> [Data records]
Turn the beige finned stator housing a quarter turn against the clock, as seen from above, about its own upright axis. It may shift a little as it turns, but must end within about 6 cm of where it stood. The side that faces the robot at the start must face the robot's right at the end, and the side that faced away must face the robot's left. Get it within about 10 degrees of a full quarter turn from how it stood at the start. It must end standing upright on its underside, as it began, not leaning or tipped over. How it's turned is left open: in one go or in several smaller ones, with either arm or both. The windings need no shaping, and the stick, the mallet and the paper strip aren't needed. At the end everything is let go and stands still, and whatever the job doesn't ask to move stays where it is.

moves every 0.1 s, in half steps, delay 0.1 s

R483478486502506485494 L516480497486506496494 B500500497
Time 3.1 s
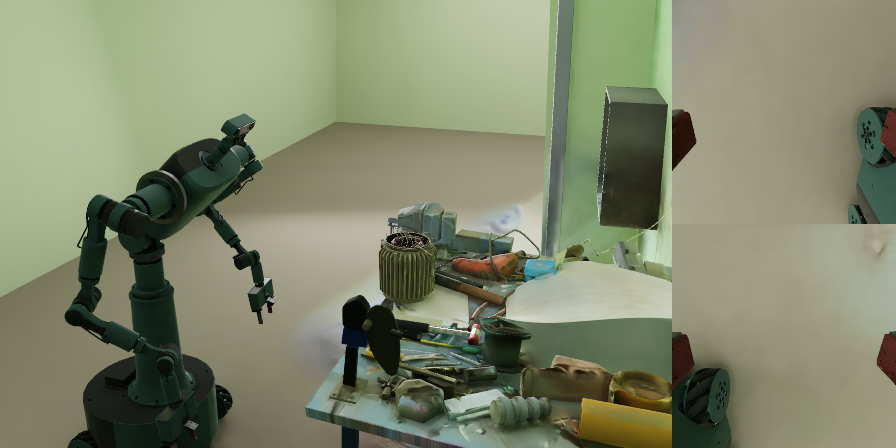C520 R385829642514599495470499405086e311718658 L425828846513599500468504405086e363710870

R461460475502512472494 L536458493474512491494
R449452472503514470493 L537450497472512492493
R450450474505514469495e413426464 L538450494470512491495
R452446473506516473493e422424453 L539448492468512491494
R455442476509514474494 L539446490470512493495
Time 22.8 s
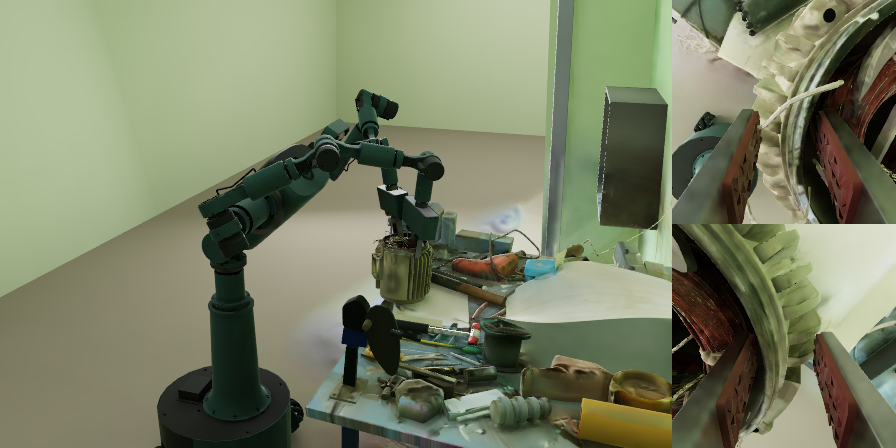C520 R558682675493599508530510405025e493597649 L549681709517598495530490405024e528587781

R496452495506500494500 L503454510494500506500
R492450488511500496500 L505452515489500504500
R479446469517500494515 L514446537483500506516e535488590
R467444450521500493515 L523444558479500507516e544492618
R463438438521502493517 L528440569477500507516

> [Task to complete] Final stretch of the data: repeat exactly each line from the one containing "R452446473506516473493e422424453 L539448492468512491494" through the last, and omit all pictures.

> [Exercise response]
R452446473506516473493e422424453 L539448492468512491494
R455442476509514474494 L539446490470512493495
Time 22.8 s
C520 R558682675493599508530510405025e493597649 L549681709517598495530490405024e528587781

R496452495506500494500 L503454510494500506500
R492450488511500496500 L505452515489500504500
R479446469517500494515 L514446537483500506516e535488590
R467444450521500493515 L523444558479500507516e544492618
R463438438521502493517 L528440569477500507516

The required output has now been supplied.